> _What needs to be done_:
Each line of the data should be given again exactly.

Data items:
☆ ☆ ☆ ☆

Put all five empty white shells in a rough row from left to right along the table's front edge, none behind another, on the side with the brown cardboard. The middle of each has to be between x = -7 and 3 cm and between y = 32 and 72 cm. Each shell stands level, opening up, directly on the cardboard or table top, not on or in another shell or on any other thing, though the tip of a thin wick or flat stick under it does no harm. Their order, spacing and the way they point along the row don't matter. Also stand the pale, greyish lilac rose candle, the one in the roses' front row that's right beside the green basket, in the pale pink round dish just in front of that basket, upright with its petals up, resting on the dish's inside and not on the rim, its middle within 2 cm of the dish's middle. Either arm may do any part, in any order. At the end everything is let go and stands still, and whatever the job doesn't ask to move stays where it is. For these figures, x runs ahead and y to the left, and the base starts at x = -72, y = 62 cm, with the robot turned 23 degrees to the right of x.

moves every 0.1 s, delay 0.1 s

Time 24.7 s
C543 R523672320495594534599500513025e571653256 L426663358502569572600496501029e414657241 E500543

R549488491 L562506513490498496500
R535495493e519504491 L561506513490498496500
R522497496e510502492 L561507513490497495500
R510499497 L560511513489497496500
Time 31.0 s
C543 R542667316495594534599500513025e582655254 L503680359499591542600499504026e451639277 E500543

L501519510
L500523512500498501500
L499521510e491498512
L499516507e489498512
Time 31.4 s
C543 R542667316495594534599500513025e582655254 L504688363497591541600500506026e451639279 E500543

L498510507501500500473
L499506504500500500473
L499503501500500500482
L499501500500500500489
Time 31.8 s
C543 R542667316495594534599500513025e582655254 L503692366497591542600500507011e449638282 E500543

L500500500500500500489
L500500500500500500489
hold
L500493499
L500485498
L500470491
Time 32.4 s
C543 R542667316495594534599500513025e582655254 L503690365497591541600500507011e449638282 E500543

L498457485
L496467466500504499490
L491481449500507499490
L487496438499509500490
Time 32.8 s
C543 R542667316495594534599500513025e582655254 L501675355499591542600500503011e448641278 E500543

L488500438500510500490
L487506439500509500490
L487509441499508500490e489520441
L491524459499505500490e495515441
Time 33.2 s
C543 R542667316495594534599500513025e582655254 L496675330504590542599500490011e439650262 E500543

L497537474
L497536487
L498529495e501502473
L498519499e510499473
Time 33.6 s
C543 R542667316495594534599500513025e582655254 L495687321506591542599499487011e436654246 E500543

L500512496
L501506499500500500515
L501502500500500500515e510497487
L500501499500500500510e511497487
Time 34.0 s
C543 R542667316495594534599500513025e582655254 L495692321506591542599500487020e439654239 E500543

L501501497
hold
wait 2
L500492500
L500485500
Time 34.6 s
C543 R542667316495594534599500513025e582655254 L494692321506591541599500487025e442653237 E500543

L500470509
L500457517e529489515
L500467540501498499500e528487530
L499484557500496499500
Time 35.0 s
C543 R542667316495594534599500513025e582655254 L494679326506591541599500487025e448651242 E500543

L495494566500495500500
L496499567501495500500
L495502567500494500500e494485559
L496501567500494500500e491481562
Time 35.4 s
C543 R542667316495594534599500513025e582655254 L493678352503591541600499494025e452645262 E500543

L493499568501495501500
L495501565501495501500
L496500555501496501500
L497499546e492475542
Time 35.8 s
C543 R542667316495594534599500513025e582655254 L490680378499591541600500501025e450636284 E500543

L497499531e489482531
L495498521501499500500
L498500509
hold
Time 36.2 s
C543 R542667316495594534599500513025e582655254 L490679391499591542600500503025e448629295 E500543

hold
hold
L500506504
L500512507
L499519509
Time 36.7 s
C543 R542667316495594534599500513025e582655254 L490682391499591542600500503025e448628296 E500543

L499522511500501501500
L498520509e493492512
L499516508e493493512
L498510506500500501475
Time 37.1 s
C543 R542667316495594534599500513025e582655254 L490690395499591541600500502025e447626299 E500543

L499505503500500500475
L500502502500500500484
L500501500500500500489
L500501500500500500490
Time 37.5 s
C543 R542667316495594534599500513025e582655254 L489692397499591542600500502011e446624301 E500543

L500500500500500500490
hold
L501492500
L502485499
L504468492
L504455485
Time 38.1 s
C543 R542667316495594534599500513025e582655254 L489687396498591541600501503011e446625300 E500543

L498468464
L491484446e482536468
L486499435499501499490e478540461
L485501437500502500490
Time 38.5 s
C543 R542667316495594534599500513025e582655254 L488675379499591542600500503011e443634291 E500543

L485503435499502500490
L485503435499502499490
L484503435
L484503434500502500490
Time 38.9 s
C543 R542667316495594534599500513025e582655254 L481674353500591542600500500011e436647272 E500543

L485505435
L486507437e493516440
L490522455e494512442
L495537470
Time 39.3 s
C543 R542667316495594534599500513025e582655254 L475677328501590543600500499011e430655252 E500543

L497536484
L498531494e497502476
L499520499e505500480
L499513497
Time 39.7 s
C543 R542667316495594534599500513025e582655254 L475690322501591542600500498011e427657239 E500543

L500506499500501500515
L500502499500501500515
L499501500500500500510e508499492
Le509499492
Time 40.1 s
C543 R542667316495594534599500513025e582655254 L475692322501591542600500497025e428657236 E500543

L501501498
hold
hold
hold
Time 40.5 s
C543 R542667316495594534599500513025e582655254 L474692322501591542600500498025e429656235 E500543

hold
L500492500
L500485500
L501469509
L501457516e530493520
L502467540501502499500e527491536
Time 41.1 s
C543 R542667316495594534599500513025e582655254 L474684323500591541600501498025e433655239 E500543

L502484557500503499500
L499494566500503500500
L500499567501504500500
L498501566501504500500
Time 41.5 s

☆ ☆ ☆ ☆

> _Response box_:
Put all five empty white shells in a rough row from left to right along the table's front edge, none behind another, on the side with the brown cardboard. The middle of each has to be between x = -7 and 3 cm and between y = 32 and 72 cm. Each shell stands level, opening up, directly on the cardboard or table top, not on or in another shell or on any other thing, though the tip of a thin wick or flat stick under it does no harm. Their order, spacing and the way they point along the row don't matter. Also stand the pale, greyish lilac rose candle, the one in the roses' front row that's right beside the green basket, in the pale pink round dish just in front of that basket, upright with its petals up, resting on the dish's inside and not on the rim, its middle within 2 cm of the dish's middle. Either arm may do any part, in any order. At the end everything is let go and stands still, and whatever the job doesn't ask to move stays where it is. For these figures, x runs ahead and y to the left, and the base starts at x = -72, y = 62 cm, with the robot turned 23 degrees to the right of x.

moves every 0.1 s, delay 0.1 s

Time 24.7 s
C543 R523672320495594534599500513025e571653256 L426663358502569572600496501029e414657241 E500543

R549488491 L562506513490498496500
R535495493e519504491 L561506513490498496500
R522497496e510502492 L561507513490497495500
R510499497 L560511513489497496500
Time 31.0 s
C543 R542667316495594534599500513025e582655254 L503680359499591542600499504026e451639277 E500543

L501519510
L500523512500498501500
L499521510e491498512
L499516507e489498512
Time 31.4 s
C543 R542667316495594534599500513025e582655254 L504688363497591541600500506026e451639279 E500543

L498510507501500500473
L499506504500500500473
L499503501500500500482
L499501500500500500489
Time 31.8 s
C543 R542667316495594534599500513025e582655254 L503692366497591542600500507011e449638282 E500543

L500500500500500500489
L500500500500500500489
hold
L500493499
L500485498
L500470491
Time 32.4 s
C543 R542667316495594534599500513025e582655254 L503690365497591541600500507011e449638282 E500543

L498457485
L496467466500504499490
L491481449500507499490
L487496438499509500490
Time 32.8 s
C543 R542667316495594534599500513025e582655254 L501675355499591542600500503011e448641278 E500543

L488500438500510500490
L487506439500509500490
L487509441499508500490e489520441
L491524459499505500490e495515441
Time 33.2 s
C543 R542667316495594534599500513025e582655254 L496675330504590542599500490011e439650262 E500543

L497537474
L497536487
L498529495e501502473
L498519499e510499473
Time 33.6 s
C543 R542667316495594534599500513025e582655254 L495687321506591542599499487011e436654246 E500543

L500512496
L501506499500500500515
L501502500500500500515e510497487
L500501499500500500510e511497487
Time 34.0 s
C543 R542667316495594534599500513025e582655254 L495692321506591542599500487020e439654239 E500543

L501501497
hold
wait 2
L500492500
L500485500
Time 34.6 s
C543 R542667316495594534599500513025e582655254 L494692321506591541599500487025e442653237 E500543

L500470509
L500457517e529489515
L500467540501498499500e528487530
L499484557500496499500
Time 35.0 s
C543 R542667316495594534599500513025e582655254 L494679326506591541599500487025e448651242 E500543

L495494566500495500500
L496499567501495500500
L495502567500494500500e494485559
L496501567500494500500e491481562
Time 35.4 s
C543 R542667316495594534599500513025e582655254 L493678352503591541600499494025e452645262 E500543

L493499568501495501500
L495501565501495501500
L496500555501496501500
L497499546e492475542
Time 35.8 s
C543 R542667316495594534599500513025e582655254 L490680378499591541600500501025e450636284 E500543

L497499531e489482531
L495498521501499500500
L498500509
hold
Time 36.2 s
C543 R542667316495594534599500513025e582655254 L490679391499591542600500503025e448629295 E500543

hold
hold
L500506504
L500512507
L499519509
Time 36.7 s
C543 R542667316495594534599500513025e582655254 L490682391499591542600500503025e448628296 E500543

L499522511500501501500
L498520509e493492512
L499516508e493493512
L498510506500500501475
Time 37.1 s
C543 R542667316495594534599500513025e582655254 L490690395499591541600500502025e447626299 E500543

L499505503500500500475
L500502502500500500484
L500501500500500500489
L500501500500500500490
Time 37.5 s
C543 R542667316495594534599500513025e582655254 L489692397499591542600500502011e446624301 E500543

L500500500500500500490
hold
L501492500
L502485499
L504468492
L504455485
Time 38.1 s
C543 R542667316495594534599500513025e582655254 L489687396498591541600501503011e446625300 E500543

L498468464
L491484446e482536468
L486499435499501499490e478540461
L485501437500502500490
Time 38.5 s
C543 R542667316495594534599500513025e582655254 L488675379499591542600500503011e443634291 E500543

L485503435499502500490
L485503435499502499490
L484503435
L484503434500502500490
Time 38.9 s
C543 R542667316495594534599500513025e582655254 L481674353500591542600500500011e436647272 E500543

L485505435
L486507437e493516440
L490522455e494512442
L495537470
Time 39.3 s
C543 R542667316495594534599500513025e582655254 L475677328501590543600500499011e430655252 E500543

L497536484
L498531494e497502476
L499520499e505500480
L499513497
Time 39.7 s
C543 R542667316495594534599500513025e582655254 L475690322501591542600500498011e427657239 E500543

L500506499500501500515
L500502499500501500515
L499501500500500500510e508499492
Le509499492
Time 40.1 s
C543 R542667316495594534599500513025e582655254 L475692322501591542600500497025e428657236 E500543

L501501498
hold
hold
hold
Time 40.5 s
C543 R542667316495594534599500513025e582655254 L474692322501591542600500498025e429656235 E500543

hold
L500492500
L500485500
L501469509
L501457516e530493520
L502467540501502499500e527491536
Time 41.1 s
C543 R542667316495594534599500513025e582655254 L474684323500591541600501498025e433655239 E500543

L502484557500503499500
L499494566500503500500
L500499567501504500500
L498501566501504500500
Time 41.5 s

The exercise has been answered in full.